Salvador, como todos los que buscan con prisa, se enoja consigo mismo y con los que le estorban, y pro momentos raya en la agresión.
Y luego se tranquiliza, aunque valdría más decir que se desalienta, primero, y medio se conforma, después.
Y lo que le espera, se lo encuentra. Sí, es Conchita, quien se despide con gran alegría, del brazo de un hombre alto y flaco que mira en ese momento hacia otro lado.
Salvador se detiene en seco, pasmado, aunque no del todo sorprendido, y mira a los ojos a Concha, que de pronto también lo afoca.

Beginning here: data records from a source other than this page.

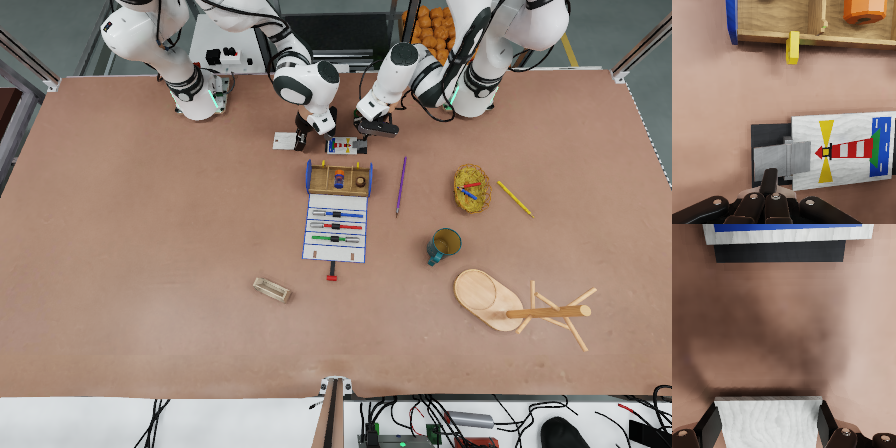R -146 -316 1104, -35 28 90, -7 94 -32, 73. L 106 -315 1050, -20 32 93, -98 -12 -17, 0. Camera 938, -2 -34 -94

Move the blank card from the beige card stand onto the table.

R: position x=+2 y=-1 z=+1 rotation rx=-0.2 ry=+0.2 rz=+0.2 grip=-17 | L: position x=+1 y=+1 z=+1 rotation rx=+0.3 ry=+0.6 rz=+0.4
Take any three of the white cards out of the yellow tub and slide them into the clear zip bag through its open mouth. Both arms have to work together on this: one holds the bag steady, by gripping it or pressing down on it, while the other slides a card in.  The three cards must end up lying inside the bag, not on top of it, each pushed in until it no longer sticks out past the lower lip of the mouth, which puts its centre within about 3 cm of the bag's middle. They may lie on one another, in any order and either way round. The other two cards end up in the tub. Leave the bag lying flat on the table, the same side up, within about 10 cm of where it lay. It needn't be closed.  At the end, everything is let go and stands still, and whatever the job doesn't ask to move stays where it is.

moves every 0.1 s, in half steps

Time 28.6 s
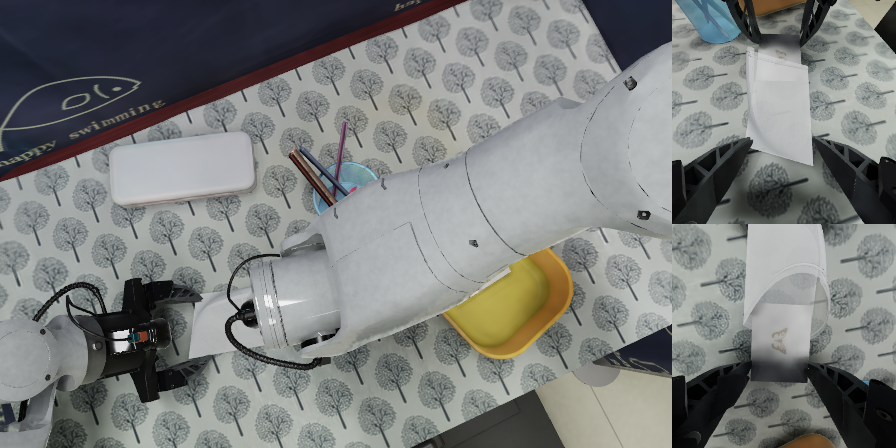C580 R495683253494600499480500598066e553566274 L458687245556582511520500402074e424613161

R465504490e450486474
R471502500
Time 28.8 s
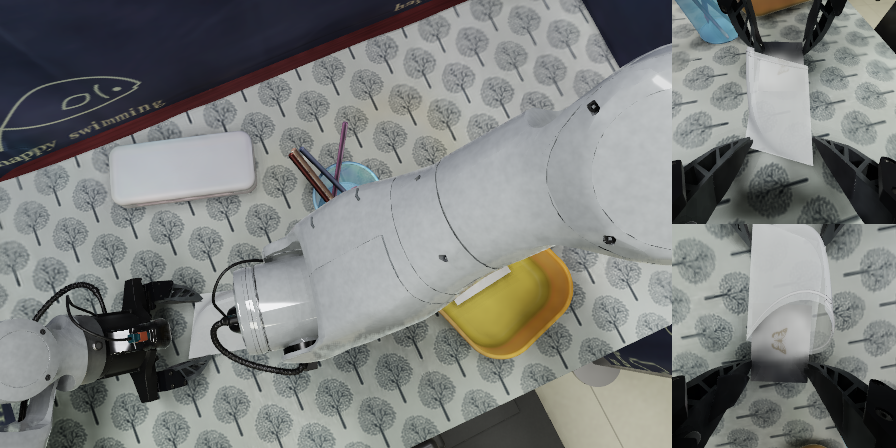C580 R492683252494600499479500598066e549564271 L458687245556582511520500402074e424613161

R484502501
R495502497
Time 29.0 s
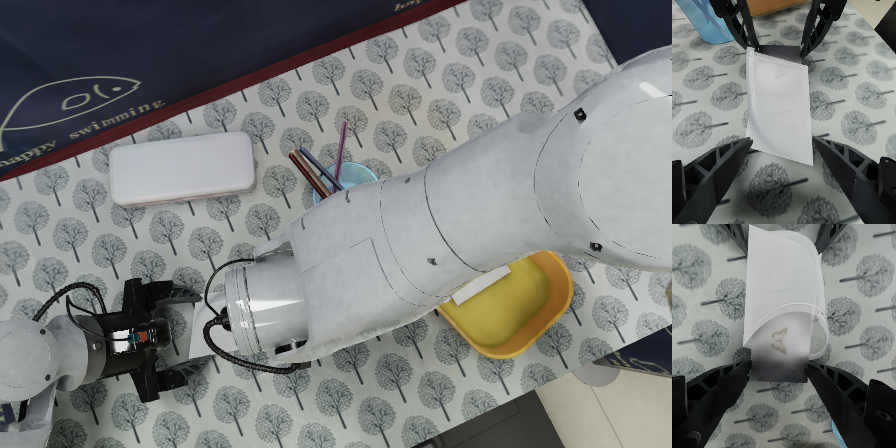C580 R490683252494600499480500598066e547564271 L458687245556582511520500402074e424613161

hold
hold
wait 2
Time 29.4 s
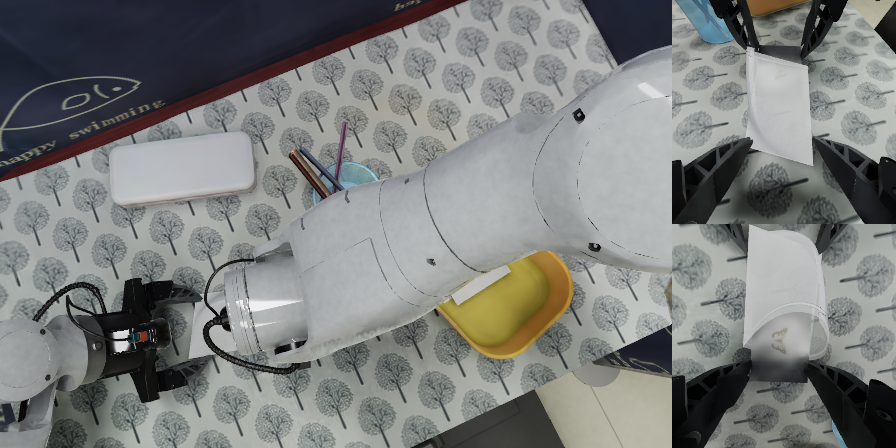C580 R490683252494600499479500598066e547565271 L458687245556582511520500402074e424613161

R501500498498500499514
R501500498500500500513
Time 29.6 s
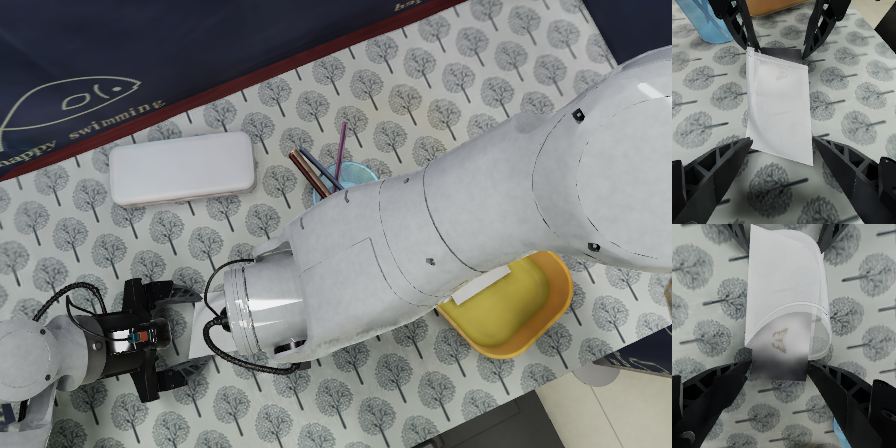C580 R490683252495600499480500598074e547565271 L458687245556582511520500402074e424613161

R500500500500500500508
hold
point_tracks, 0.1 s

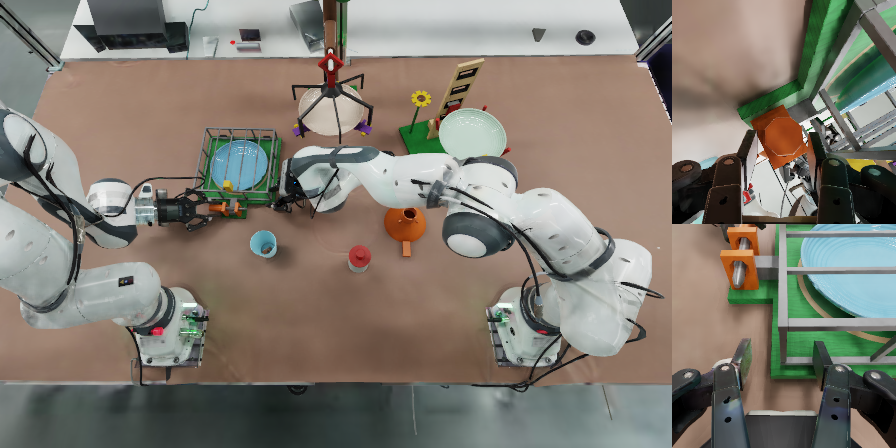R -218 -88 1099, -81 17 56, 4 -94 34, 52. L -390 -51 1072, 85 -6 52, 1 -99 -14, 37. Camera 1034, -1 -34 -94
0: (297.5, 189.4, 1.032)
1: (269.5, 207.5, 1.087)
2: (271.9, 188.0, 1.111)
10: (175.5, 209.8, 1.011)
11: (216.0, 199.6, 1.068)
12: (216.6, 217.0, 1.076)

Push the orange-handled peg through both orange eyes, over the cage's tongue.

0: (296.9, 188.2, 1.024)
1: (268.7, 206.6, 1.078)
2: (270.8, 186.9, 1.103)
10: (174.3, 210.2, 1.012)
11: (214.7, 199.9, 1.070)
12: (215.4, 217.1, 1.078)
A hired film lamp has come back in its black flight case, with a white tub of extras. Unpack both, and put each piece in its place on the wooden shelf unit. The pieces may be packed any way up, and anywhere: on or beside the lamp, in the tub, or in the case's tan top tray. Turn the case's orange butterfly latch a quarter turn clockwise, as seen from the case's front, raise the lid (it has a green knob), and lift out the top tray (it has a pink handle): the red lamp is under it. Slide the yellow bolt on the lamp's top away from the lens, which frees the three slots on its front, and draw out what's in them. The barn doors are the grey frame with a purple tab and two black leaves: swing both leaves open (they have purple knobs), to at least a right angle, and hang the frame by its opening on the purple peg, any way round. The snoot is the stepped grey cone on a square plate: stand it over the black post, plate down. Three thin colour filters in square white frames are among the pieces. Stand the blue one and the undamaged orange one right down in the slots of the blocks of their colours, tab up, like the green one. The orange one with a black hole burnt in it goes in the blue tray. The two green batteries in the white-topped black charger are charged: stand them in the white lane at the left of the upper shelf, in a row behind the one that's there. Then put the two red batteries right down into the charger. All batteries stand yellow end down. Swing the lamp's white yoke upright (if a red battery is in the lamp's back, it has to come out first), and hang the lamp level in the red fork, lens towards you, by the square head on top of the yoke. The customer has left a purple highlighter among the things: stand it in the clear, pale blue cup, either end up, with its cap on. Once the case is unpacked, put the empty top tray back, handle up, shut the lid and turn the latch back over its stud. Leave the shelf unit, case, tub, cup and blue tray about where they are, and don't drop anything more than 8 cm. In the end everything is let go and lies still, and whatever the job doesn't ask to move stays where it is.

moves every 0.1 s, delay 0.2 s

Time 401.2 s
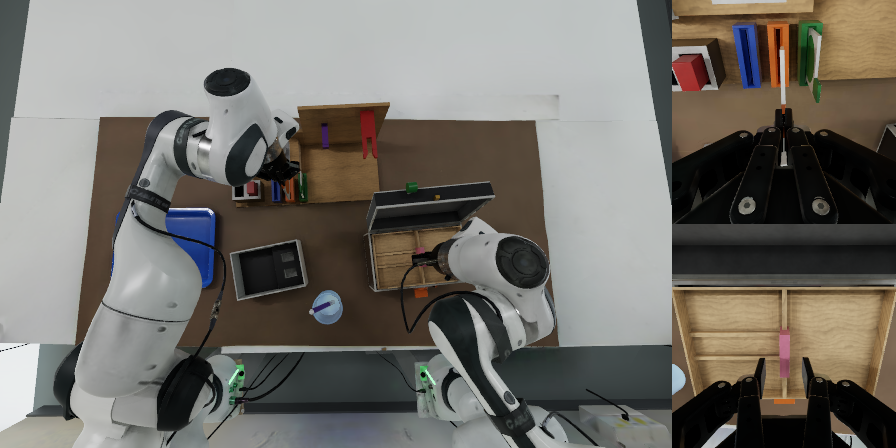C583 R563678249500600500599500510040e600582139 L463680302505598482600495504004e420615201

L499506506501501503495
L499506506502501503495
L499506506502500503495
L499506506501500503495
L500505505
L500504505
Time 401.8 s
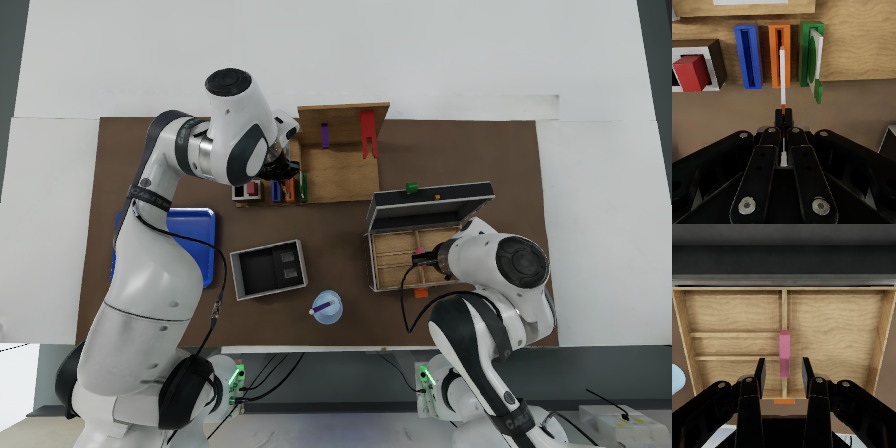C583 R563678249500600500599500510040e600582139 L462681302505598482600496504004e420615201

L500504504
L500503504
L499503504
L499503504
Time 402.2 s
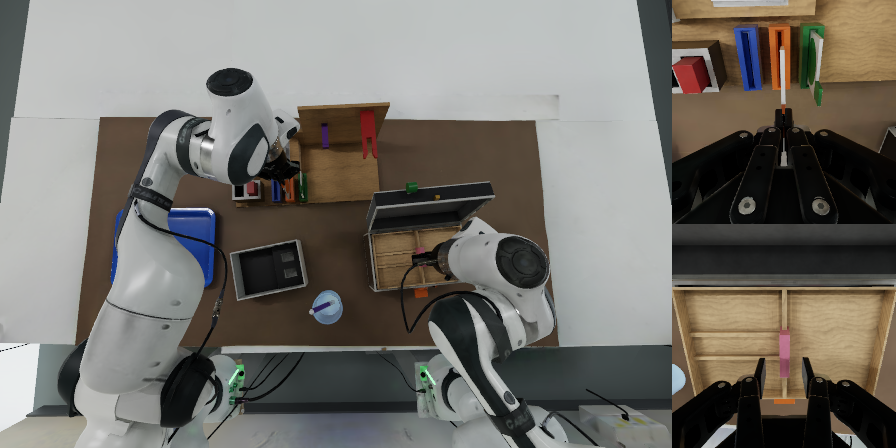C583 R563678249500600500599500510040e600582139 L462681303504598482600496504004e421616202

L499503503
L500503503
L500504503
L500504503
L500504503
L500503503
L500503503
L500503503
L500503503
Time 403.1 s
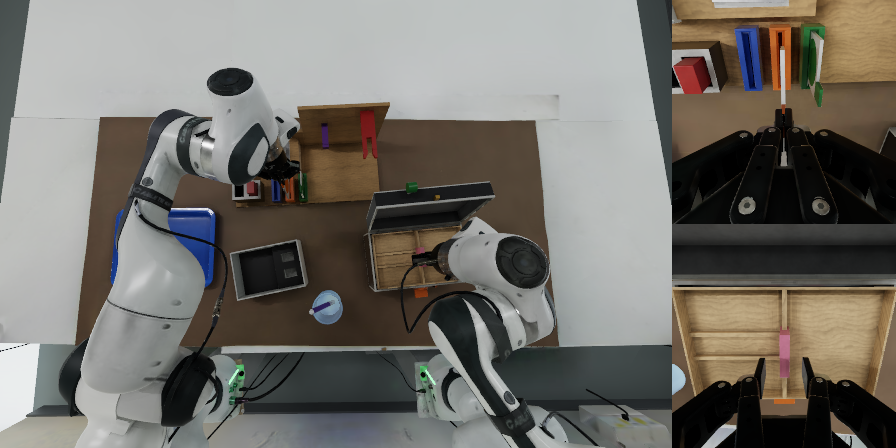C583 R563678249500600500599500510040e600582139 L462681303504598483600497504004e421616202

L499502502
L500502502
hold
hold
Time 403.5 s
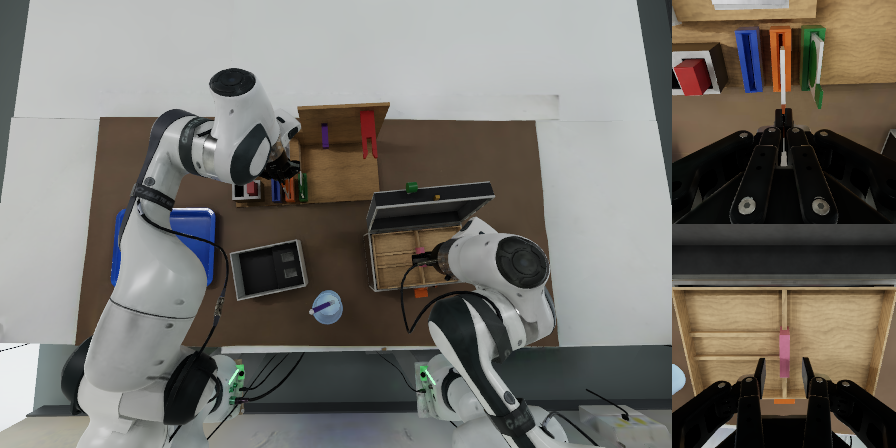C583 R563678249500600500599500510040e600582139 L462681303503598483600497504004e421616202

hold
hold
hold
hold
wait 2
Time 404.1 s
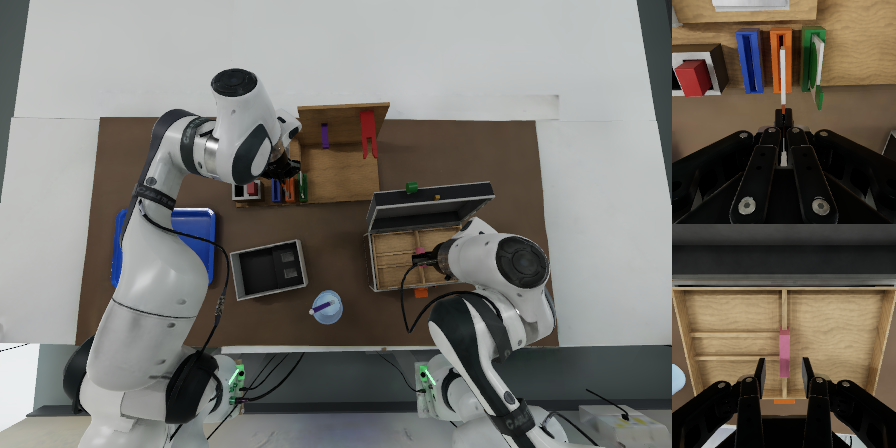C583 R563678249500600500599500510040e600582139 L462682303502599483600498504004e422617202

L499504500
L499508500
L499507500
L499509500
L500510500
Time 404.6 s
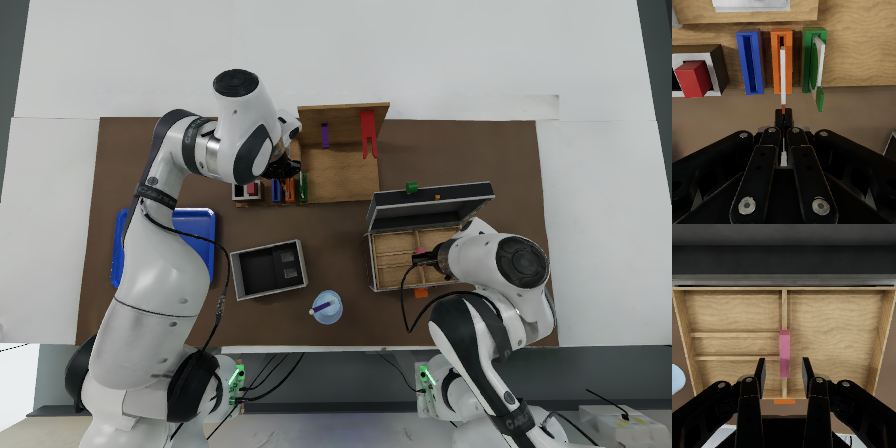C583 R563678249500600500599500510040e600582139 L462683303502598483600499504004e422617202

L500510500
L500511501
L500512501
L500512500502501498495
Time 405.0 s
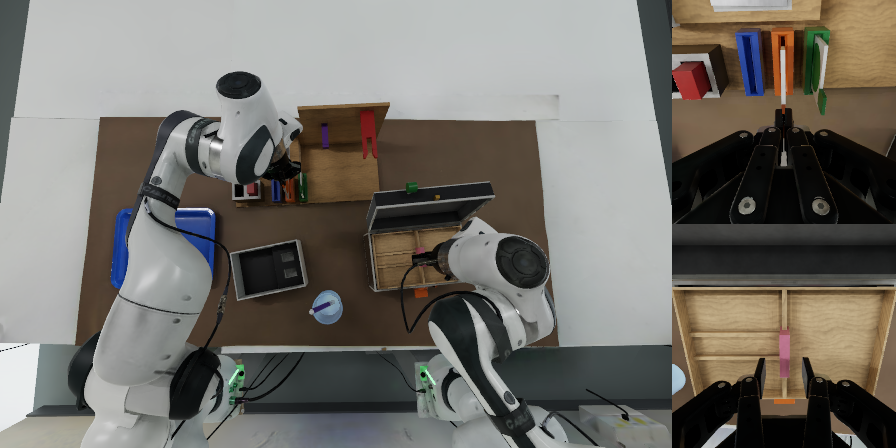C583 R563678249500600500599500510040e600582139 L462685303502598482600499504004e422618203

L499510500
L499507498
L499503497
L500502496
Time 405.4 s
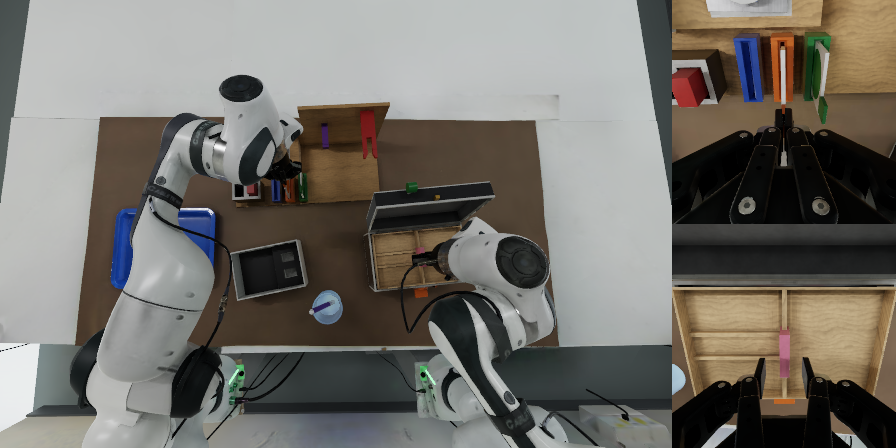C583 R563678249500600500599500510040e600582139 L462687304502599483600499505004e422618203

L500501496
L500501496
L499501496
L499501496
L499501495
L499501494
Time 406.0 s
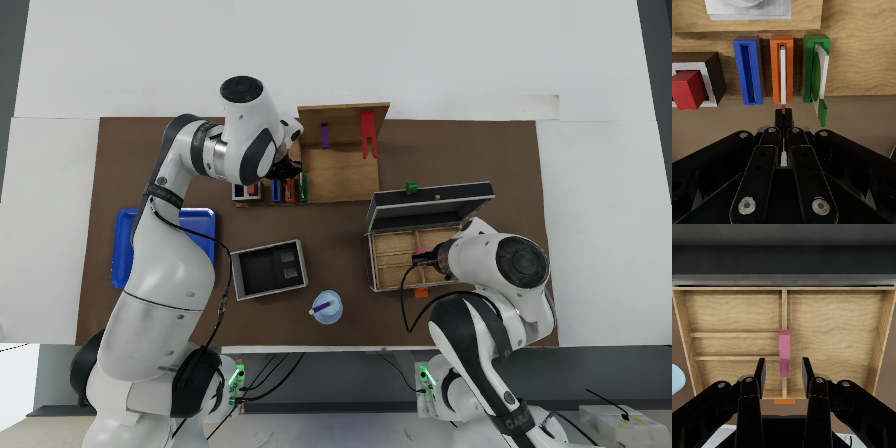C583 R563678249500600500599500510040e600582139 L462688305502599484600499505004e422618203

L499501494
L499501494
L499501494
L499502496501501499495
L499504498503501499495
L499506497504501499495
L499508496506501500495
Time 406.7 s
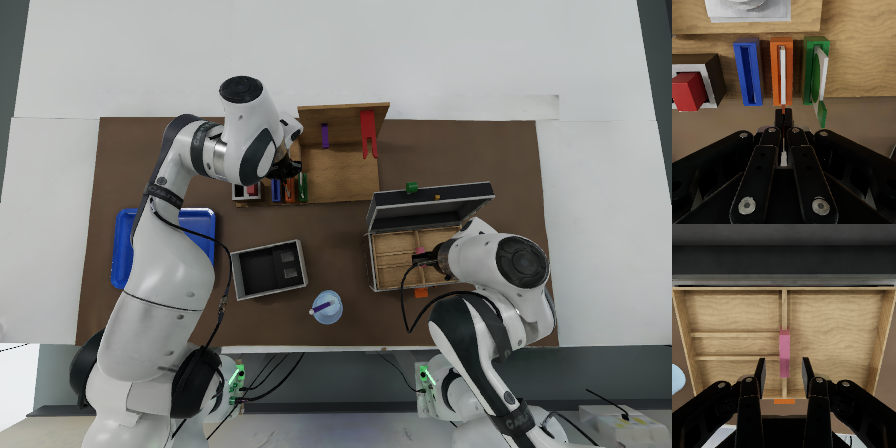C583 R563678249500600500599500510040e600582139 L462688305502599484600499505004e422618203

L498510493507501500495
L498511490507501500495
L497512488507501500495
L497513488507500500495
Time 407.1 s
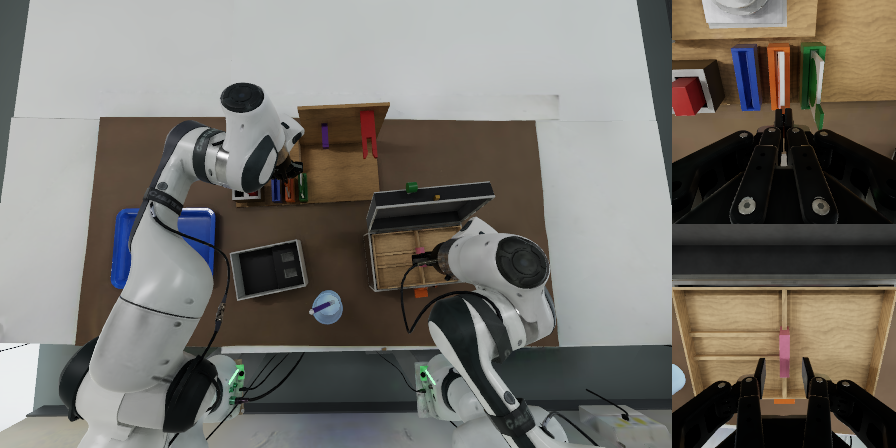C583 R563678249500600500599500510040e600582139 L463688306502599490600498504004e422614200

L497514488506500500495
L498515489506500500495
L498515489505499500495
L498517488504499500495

En los ojos de ella hay terror. ¿Es porque se le olvidó por completo Salvador? ¿O porque la muy hipócrita estaba segura de no ser vista al irse? ¿O acaso ese hombre es su pareja y estaban peleados hasta hace algunos minutos? ¿O, simplemente, se resultaron irresistiblemente atractivos y se arrebataron, se embelesaron? ¿O Salvador hubiera tenido que salvarla?
¿O qué?
El hombre alto se despide con una gran sonrisa (se nota que no pertenece a ninguno de los clanes del sarao, pero que no se siente ajeno) y se encamina a la salida, soltando a Concha, todavía ocupada en la prolongada ceremonia de los adioses.
Concha no le dirige la palabra a Salvador, pero -con un rápido movimiento rotatorio de los índices- le asegura que volverá.
La humillación y el desencanto se mitigan, la excitación crece: ella volverá, y mientras él la espera, la leña alimentará y alimentará el fuego.